En Afrique du Sud, une semaine après d’importants pillages dans le township de Soweto, le débat fait rage sur la place des commerçants étrangers dans le pays. A l’origine des derniers incidents : la mort d’un jeune garçon de 14 ans abattu par un commerçant somalien alors qu’il tentait de le dévaliser. L’incident a provoqué la colère de la population, qui s’en est prise aux commerçants étrangers du quartier.
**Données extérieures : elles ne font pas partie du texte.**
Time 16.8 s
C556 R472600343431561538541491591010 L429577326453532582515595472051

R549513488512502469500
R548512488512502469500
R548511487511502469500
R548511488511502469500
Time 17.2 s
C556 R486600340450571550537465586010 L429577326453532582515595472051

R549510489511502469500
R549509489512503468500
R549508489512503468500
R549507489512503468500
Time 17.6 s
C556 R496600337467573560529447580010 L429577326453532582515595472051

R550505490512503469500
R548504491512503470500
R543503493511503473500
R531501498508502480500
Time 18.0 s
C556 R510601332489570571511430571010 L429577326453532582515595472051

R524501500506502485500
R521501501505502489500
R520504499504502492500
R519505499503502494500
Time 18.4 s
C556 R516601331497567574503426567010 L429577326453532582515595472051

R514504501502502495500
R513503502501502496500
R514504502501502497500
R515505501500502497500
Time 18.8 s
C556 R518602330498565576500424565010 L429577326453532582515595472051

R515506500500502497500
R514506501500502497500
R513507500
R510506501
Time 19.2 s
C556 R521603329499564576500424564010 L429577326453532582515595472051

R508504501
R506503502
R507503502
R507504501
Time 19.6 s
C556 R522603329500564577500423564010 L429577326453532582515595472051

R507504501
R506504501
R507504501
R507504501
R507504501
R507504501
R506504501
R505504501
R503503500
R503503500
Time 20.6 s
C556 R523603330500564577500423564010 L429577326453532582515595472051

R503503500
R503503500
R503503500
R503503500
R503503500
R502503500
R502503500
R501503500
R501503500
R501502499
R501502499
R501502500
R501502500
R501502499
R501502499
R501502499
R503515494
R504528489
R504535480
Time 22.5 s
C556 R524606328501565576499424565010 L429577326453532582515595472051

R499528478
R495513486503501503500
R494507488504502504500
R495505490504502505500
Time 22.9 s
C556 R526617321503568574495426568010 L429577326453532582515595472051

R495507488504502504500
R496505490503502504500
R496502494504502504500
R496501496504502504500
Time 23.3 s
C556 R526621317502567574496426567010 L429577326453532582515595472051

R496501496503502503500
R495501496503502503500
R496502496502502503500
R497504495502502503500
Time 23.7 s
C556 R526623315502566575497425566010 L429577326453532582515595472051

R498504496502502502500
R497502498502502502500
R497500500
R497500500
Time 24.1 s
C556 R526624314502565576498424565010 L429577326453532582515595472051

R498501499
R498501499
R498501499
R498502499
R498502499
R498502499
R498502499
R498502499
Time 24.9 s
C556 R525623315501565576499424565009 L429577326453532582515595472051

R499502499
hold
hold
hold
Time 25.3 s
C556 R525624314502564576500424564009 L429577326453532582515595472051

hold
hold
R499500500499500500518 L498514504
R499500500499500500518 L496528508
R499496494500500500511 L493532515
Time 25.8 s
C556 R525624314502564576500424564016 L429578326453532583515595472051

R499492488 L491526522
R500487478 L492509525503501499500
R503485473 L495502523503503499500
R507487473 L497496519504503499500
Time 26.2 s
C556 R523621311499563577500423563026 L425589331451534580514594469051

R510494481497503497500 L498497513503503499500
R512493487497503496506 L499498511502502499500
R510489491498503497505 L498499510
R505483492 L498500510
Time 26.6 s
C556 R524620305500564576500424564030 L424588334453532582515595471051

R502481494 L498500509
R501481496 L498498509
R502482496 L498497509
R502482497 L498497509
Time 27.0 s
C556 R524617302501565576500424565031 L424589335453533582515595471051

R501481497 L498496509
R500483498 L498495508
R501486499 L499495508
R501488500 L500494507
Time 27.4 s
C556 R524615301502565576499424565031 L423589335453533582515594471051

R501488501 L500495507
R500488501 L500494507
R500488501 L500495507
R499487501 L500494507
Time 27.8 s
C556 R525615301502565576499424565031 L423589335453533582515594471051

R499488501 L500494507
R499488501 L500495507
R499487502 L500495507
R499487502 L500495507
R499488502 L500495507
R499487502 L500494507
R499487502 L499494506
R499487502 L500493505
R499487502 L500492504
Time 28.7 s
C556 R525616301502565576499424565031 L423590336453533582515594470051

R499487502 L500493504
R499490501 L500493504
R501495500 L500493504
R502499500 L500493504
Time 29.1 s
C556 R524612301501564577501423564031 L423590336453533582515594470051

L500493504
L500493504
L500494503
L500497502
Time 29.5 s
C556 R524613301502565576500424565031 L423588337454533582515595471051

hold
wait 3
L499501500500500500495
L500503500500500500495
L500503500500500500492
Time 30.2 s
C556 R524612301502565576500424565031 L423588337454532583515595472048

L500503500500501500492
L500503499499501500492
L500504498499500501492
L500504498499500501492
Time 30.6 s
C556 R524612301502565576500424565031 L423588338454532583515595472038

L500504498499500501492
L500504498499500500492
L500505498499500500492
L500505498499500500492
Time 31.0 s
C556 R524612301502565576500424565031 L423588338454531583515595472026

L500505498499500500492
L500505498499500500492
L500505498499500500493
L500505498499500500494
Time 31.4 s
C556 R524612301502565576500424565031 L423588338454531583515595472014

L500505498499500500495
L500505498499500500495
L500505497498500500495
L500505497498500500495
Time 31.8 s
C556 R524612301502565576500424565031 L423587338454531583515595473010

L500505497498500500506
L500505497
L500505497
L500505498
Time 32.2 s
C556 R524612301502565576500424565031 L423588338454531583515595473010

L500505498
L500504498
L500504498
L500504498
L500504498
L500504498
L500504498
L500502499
Le gouvernement a annoncé une commission d’enquête sur les raisons de ces violences et des tensions entre commerçants étrangers et locaux.

Plus d’une centaine de petits commerces tenus par des étrangers ont été saccagés en une semaine. Doit-on parler de xénophobie ? Le gouvernement sud-africain évoque plutôt la criminalité. Et pourtant, le débat sur la place de ces commerçants étrangers dans le pays a parfois des relents d’intolérance.

La ministre des Petites entreprises, Lindiwe Zulu, a appelé à une réglementation plus stricte à l’encontre de ces commerçants, rappelant qu’ils étaient gracieusement accueillis dans le pays et devaient partager les recettes de leurs réussites commerciales.

Pour Lebogang Maile, responsable du développement économique de la région Johannesburg-Pretoria, les commerçants étrangers doivent s’intégrer dans les townships :

« Il faut que nous réfléchissions au type d’investissements qu’ils font. Parce que si ces investissements ne bénéficient pas à l’économie locale et que les gens ne peuvent pas trouver de travail décent, quel est l’intérêt d’avoir ces commerçants étrangers dans les townships. Ils ne font que prendre avantage des locaux et ce n’est pas juste. »

Les différentes organisations de protection des droits de l’homme mettent en garde. Il y avait des éléments criminels dans ces pillages et la pauvreté et les inégalités y contribuent, mais elles contribuent également à l’intolérance et à la xénophobie.